Kosmos 1375
- Mission type: ASAT target
- COSPAR ID: 1982-055A
- SATCAT no.: 13259

Spacecraft properties
- Spacecraft type: Lira
- Manufacturer: Yuzhnoye
- Launch mass: 650 kilograms (1,430 lb)

Start of mission
- Launch date: 6 June 1982, 17:10 UTC
- Rocket: Kosmos-3M
- Launch site: Plesetsk 132/2

Orbital parameters
- Reference system: Geocentric
- Regime: Low Earth
- Perigee altitude: 986 kilometres (613 mi)
- Apogee altitude: 1,003 kilometres (623 mi)
- Inclination: 65.8 degrees
- Period: 105 minutes

= Kosmos 1375 =

Soviet satellite

Kosmos 1375 (Космос 1375 meaning Cosmos 1375) was a target satellite which was used by the Soviet Union in the 1980s for tests of anti-satellite weapons as part of the "anti-satellite weapon" Istrebitel Sputnikov program. It was a product of the Dnepropetrovsk Sputnik satellite development program.

It was launched at 17:10 UTC on 6 June 1982, using a Kosmos-3M carrier rocket, flying from Site 132/2 at the Plesetsk Cosmodrome in Northwest Russia. This was the final launch of a Dnepropetrovsk Sputnik program satellite, a program that dated back to the early 1960s.

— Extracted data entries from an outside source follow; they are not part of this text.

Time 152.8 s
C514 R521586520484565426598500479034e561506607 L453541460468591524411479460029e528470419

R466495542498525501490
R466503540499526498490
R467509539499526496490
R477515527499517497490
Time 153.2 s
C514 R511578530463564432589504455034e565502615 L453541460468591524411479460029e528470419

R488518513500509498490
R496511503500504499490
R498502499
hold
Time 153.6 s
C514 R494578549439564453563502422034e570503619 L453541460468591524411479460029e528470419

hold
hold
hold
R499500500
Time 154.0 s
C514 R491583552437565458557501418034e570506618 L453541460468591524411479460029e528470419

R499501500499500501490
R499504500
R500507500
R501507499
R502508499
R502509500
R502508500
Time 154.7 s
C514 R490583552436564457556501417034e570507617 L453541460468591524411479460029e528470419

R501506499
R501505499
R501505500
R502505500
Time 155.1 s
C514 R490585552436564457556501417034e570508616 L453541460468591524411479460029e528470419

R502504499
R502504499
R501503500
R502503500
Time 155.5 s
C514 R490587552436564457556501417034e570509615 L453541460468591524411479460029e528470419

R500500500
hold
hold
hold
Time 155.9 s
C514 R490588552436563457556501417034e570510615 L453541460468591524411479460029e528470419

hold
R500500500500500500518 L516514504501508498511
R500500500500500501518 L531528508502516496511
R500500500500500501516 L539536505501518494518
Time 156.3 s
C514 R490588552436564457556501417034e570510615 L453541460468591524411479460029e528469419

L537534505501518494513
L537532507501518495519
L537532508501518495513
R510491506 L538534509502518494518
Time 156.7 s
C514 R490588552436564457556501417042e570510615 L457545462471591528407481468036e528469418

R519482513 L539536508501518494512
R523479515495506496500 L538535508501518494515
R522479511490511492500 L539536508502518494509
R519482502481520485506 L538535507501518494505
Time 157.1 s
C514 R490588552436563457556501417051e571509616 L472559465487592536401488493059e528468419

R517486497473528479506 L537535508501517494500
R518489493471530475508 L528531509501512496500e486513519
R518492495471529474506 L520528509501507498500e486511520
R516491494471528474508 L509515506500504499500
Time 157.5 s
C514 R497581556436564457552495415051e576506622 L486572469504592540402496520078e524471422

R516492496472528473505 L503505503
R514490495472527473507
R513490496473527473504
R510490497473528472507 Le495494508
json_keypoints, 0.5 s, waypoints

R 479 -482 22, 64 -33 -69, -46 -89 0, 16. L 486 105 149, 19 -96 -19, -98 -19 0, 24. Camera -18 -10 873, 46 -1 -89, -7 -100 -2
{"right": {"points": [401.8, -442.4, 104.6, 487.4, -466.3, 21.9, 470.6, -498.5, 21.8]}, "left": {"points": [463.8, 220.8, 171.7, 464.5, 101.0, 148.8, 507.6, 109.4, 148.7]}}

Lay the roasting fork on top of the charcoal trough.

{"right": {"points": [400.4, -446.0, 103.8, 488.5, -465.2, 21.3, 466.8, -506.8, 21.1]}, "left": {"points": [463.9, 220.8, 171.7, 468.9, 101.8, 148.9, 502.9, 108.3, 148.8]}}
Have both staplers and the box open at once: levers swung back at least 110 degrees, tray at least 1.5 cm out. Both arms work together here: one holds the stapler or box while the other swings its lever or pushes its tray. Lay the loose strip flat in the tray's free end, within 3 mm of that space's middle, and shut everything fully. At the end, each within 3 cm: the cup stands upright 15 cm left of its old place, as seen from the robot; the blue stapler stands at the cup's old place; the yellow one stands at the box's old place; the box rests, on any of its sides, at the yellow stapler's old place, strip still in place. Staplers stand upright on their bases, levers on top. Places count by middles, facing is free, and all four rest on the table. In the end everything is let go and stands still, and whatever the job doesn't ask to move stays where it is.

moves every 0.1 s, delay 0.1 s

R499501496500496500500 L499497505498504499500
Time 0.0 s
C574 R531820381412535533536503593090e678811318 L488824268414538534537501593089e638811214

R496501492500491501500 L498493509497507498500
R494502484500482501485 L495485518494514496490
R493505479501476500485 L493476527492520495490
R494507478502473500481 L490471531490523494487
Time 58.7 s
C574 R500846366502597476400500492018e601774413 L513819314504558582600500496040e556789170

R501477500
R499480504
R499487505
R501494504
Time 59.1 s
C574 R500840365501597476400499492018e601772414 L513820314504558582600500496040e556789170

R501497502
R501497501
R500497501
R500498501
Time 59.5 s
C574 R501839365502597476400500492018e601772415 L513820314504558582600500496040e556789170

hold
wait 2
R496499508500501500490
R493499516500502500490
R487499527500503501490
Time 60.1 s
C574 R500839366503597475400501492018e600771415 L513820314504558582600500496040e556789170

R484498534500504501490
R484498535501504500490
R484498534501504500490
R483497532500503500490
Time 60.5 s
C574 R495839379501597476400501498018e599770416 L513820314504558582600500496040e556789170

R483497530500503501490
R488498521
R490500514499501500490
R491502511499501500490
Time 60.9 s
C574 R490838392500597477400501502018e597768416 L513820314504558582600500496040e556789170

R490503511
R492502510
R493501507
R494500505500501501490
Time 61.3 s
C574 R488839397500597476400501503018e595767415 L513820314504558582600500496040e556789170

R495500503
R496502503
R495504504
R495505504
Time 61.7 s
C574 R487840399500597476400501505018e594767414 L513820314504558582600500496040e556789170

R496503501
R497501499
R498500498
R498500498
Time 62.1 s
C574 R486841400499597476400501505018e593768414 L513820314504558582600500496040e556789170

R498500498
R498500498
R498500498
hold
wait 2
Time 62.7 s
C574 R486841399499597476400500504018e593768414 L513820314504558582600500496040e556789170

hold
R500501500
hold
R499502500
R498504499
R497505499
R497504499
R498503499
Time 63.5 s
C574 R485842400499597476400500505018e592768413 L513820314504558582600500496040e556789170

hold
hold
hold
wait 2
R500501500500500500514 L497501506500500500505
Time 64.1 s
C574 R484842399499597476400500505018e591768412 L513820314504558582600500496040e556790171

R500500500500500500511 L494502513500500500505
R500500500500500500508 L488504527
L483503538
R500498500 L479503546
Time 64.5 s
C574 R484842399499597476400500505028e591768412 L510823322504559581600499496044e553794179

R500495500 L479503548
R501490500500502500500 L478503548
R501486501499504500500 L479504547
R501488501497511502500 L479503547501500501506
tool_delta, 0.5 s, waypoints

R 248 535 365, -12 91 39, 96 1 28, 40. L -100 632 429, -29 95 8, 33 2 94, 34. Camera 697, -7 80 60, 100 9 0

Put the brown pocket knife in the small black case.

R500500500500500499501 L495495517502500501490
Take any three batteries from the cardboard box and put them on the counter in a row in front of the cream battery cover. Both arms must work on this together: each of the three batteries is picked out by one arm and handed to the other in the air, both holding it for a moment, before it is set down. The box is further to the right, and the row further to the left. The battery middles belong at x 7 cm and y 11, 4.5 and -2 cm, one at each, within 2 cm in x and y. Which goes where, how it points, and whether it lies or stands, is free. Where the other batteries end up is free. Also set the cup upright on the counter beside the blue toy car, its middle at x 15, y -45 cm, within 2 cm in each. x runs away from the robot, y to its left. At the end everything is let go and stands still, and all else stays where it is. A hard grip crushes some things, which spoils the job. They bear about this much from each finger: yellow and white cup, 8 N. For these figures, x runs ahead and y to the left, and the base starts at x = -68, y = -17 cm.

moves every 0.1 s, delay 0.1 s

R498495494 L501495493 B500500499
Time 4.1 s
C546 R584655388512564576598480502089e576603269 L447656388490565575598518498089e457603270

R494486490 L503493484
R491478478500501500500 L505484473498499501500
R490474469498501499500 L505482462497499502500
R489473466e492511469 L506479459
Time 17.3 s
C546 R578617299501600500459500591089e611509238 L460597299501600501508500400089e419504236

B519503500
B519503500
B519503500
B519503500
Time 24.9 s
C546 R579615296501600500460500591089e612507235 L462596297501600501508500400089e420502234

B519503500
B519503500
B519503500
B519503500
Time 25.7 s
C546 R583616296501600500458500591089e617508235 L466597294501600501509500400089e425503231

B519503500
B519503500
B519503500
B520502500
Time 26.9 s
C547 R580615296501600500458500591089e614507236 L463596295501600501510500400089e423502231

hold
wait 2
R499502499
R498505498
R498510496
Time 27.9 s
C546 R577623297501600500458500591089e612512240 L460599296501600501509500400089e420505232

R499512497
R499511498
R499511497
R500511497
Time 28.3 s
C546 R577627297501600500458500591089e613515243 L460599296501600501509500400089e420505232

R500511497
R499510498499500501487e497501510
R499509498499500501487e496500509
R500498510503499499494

Kosmos 1375 was placed into a low Earth orbit with a perigee of 986 km, an apogee of 1003 km, 65.8 degrees of inclination, and an orbital period of 105 minutes. On 18 June 1982, it was successfully intercepted and destroyed by Kosmos 1379 in the final Soviet anti-satellite weapons test to be conducted. As of 2022, debris is still in orbit.

Kosmos 1375 was the last of ten Lira satellites to be launched, of which all but the first were successful. Lira was derived from the earlier DS-P1-M satellite, which it replaced.